Dans l’attente des résultats 2018 et alors même que le COP (contrat d’objectifs et de performance) n’est pas encore signé entre l’entité et la tutelle étatique, un tel niveau de salaire a de quoi interroger, sauf à s’assurer que le Plan de transformation arrêté à la suite de l’arbitrage rendu par les pouvoirs publics au second semestre 2018[6] soit fidèlement exécuté. On peut avoir une idée de l’importance des ajustements à réaliser en comparant les objectifs attendus dégagés à partir de l’audit de l’IGF/IGAS des conclusions de la Cour des comptes et les premiers arbitrages déjà actés :

  • Un programme de restructuration immobilière a été engagé : 116 sites ont été transférés à l’AFPA pour un montant de 410 millions d’euros.
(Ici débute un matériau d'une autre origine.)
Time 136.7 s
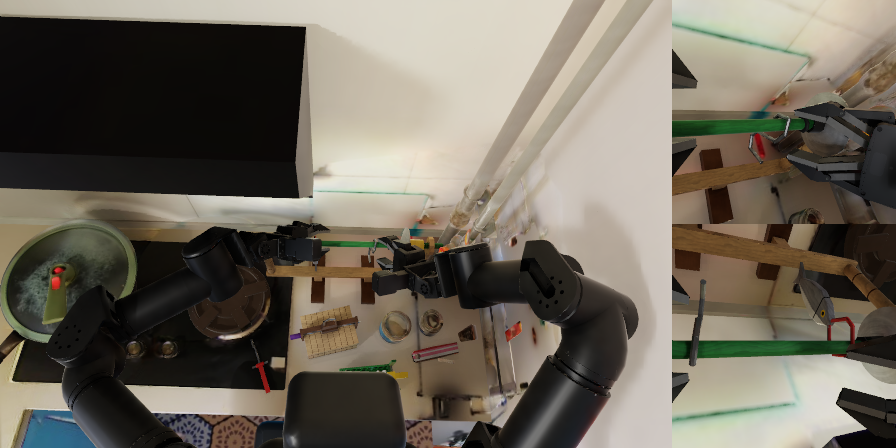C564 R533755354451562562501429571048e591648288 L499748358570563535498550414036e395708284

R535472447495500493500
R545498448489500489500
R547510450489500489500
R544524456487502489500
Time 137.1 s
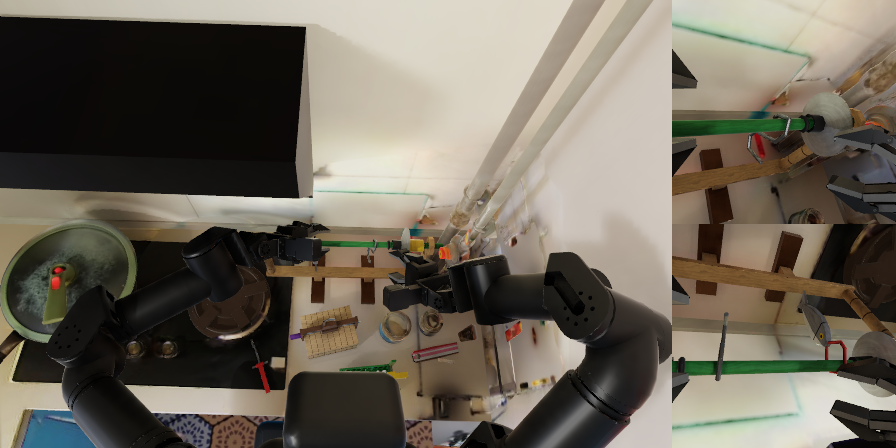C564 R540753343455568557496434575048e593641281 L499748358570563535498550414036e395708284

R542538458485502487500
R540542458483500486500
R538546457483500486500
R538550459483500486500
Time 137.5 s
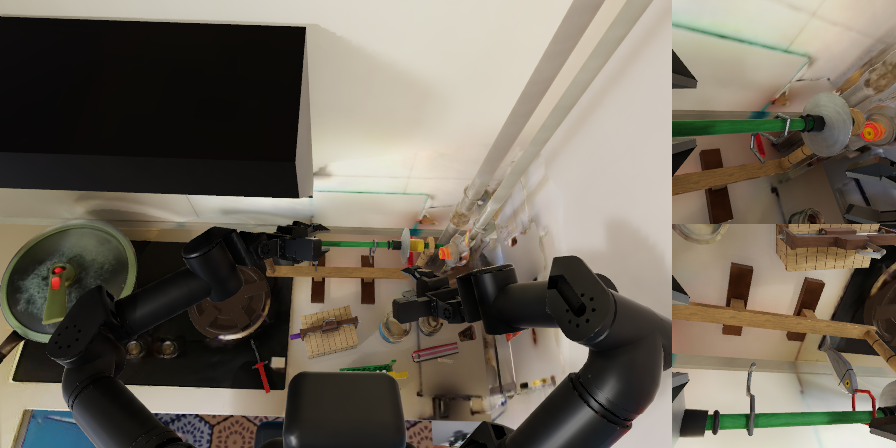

Le plan de transformation comporte la fermeture de 38 centres, en réalité 13 sites principaux sur les 112 existants (-11,6%), et 25 implantations secondaires sur les 94 existantes (-26,6%). Ce qui est plutôt mesuré.
  • Une réduction importante des effectifs : sur les 6.773 personnes en CDI au 31 décembre 2017, 1.541 postes seraient supprimés à horizon 2020 (dont 600 par départs naturels à la retraite) et 603 postes (en CDI) créés. Soit une baisse nette des effectifs de 938 agents (-13,84%).
  • Un recentrage de l’organisme sur son cœur de cible : personnes les plus éloignées de l’emploi, et les demandes des entreprises au niveau local par le développement de services innovants, « ce qui pourrait militer en faveur d’une responsabilisation accrue des implantations régionales ». Le tout accompagné d’objectifs stratégiques et opérationnels déclinés en indicateurs de résultats régulièrement suivis.

En définitive, ainsi que le relève la Cour, sans « une restructuration de grande ampleur à mener sans délai (…) ce qui exige également qu’au cours du processus, l’Etat exerce pleinement son rôle de tutelle sur cet établissement » et une révision complète de son modèle économique afin de rendre compétitive et enfin rentable l’entité, « en cas de non-atteinte de ces objectifs » il faudra « envisager la fermeture de l’établissement. »


[1] Le rapport n’a pas été rendu public. Pire, les syndicats qui avaient fait fuiter les conclusions ont été repris par la direction et obligés de retirer les éléments publiés de leur site.

[2] http://www.fo-afpa.fr/IMG/pdf/accord_du_4_juillet_1996.pdf

[3] Voir rapport du député Jean-Patrick GILLES relatif à la transformation de l’AFPA en EPIC, janvier 2017, p.14, http://www.assemblee-nationale.fr/14/pdf/rapports/r4364.pdf

[4] Notons que nous sommes dans l’expectative dans la mesure où le contrat d’objectif et de performance de l’opérateur n’est toujours pas signé, 2 ans après la création de l’EPIC, la signature devant intervenir ce 1er semestre 2019.